Sometimes we feel helpless when we see our loved ones feeling down. So we go into proactive mode – we try to cheer them up, suggest solutions to their problems, hurry them to feel happier, because we care and don’t like seeing them upset. Unfortunately this can have the opposite effect and make them feel worse, because it feels like you are glossing over their feelings, or implying that their feelings are not valid. If you are not sure what to say or do, maybe try asking “What can I do to help?”. The answer might be a simple “Just sit and listen”.
2020 so far has been crazy, to say the least. Our world shut down for half a year.
We’ve seen every possible reaction to the pandemic, from denial to panic to hope, to sacrifice and courage from medical personnel on the frontlines, to neighbours looking out for each other, and people rallying together to strengthen each other.
We’ve had to confront mortality – look it straight in the eye and see how frail and fragile and fleeting our existence really is. We’ve lost loved ones, and we’ve been reminded of how vulnerable we can be as a human race. Nature has humbled us, though it is questionable how long we will remember it. For a race that’s lived as long as it has, humans have a surprisingly short memory span.
Then racial inequality reared its ugly head again, thankfully caught on camera this time, and lit a fuse that’d been waiting to be ignited. Latent frustration exploded. How are we, as a human race, having the same conversations about inequality again and again and learning nothing?
There has been much discussion online and offline on how to make sense of 2020. I’ve heard people say that perhaps 2020 is the wake up call that the world needed, ‘the year we’ve been waiting for’. That having to stay home was a blessing in disguise, because it reconnected us with our family, and forced us all to reconsider our priorities. That before we go back to normal, we consider what kind of normal we want to go back to.

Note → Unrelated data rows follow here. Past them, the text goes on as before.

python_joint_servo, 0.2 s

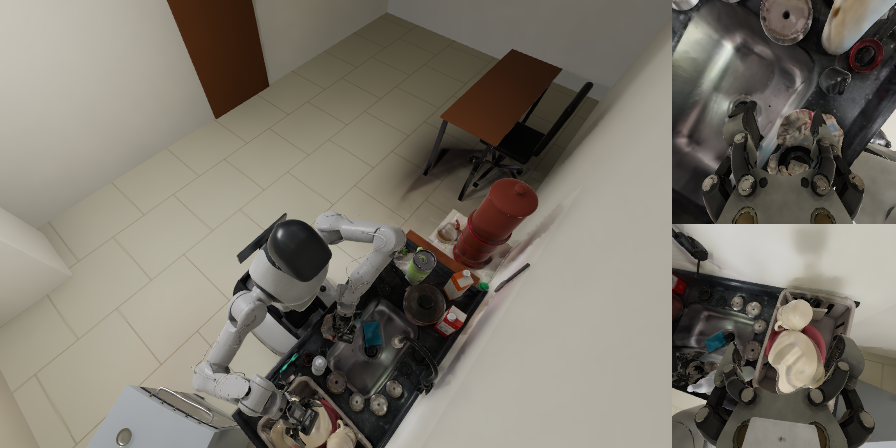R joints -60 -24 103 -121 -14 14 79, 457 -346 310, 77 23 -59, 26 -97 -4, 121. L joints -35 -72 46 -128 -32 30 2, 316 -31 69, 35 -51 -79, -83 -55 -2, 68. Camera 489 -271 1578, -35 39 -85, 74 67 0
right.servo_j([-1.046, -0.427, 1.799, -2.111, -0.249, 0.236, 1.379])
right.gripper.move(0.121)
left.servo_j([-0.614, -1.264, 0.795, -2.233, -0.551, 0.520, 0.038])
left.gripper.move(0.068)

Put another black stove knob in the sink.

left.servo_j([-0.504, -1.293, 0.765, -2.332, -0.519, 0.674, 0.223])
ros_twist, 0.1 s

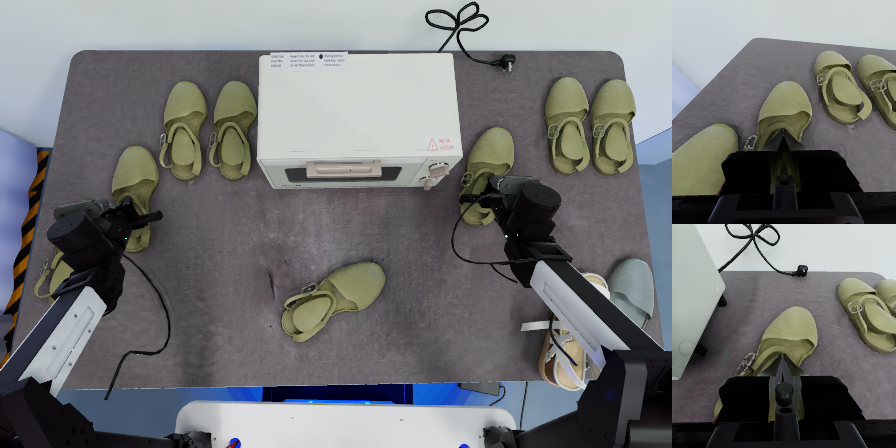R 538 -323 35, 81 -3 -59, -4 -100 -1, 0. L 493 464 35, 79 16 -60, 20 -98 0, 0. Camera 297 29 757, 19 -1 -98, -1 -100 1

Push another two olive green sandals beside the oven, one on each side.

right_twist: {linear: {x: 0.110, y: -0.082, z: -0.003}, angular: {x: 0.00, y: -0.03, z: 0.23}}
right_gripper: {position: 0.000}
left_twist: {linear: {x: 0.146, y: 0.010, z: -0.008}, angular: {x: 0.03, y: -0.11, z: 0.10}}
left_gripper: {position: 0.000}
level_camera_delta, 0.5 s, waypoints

These sorts of statements are very telling of how insidious privilege and entitlement can be. It’s not that the people making these statements intend to be insensitive, it’s precisely that they don’t realise they could be. Privilege tends to be a blindspot for those who enjoy its benefits.
Those extolling the unexpected benefits of lockdown on their relationships and their quality of life may not have realised that, if the worst thing COVID-19 did to you was to limit your mobility and suddenly thrust free time upon you, you are in a privileged position.

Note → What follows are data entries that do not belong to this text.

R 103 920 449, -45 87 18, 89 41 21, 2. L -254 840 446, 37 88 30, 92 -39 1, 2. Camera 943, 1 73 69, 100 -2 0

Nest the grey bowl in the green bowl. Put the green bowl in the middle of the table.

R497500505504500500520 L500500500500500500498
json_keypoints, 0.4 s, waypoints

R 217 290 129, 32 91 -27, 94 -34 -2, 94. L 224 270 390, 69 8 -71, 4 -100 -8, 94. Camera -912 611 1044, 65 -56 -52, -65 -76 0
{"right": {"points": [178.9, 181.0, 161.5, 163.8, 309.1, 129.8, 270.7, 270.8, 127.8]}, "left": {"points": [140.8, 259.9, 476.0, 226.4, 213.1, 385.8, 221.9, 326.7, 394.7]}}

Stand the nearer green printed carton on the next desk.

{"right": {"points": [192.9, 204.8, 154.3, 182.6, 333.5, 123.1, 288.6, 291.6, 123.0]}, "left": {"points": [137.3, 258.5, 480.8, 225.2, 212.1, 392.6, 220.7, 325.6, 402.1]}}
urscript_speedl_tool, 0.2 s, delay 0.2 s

For many others, 2020 has been a year of grave loss – loss of loved ones, loss of jobs, loss of freedom, companionship, and dignity. For many, there just isn’t a normal to go back to.
For many medical personnel on the frontlines, who risk their lives and the lives of their loved ones for us daily, who are overworked, overwhelmed and tired, a post about how working from home during COVID-19 has saved you from your busyness and reminded you to appreciate your family might feel like a punch in the gut. For them, COVID-19 hasn’t been so much about connecting with their family, but isolating themselves from them in order to protect them.
For some of us, 2020 has laid bare our ignorance of privilege. This begs the question, if privilege is insidious, what can we do about it?
We can start by being more empathetic. We can start questioning our assumption that our point of view is universal. This sounds so obvious but it takes practice to become aware of your blindspot. There’s nothing wrong with using lockdown as a chance to reflect and improve your life, just don’t speak as though the ‘silver linings’ of COVID-19 are universally applicable to everyone else.
While we, the privileged, are reassessing our lives, we can still hold space in our hearts for those for whom 2020 has had (and continues to have) devastating consequences. We can be a bit more sensitive about the messages we put out into the world. We can check ourselves and make sure we are not being defensive about our privilege (and saying things like ‘all lives matter’). Better yet, we can reach out and offer a listening ear or a helping hand. Instead of saying things like “I know how you feel” (we really don’t) or “this too shall pass” (condescending much?), we can learn to ask, “What can I do to help?”.
Perhaps it’s our way of coping, to try to give meaning to this crazy year by ‘learning from it’ or trying to find the silver lining. For me personally, this comes dangerously close to toxic positivity. It’s okay to just accept that 2020 so far has sucked, without trying to give it some greater meaning. It’s also okay to find meaning in it, if you are so inclined, but perhaps it can be done in a way that doesn’t diminish the suffering of others.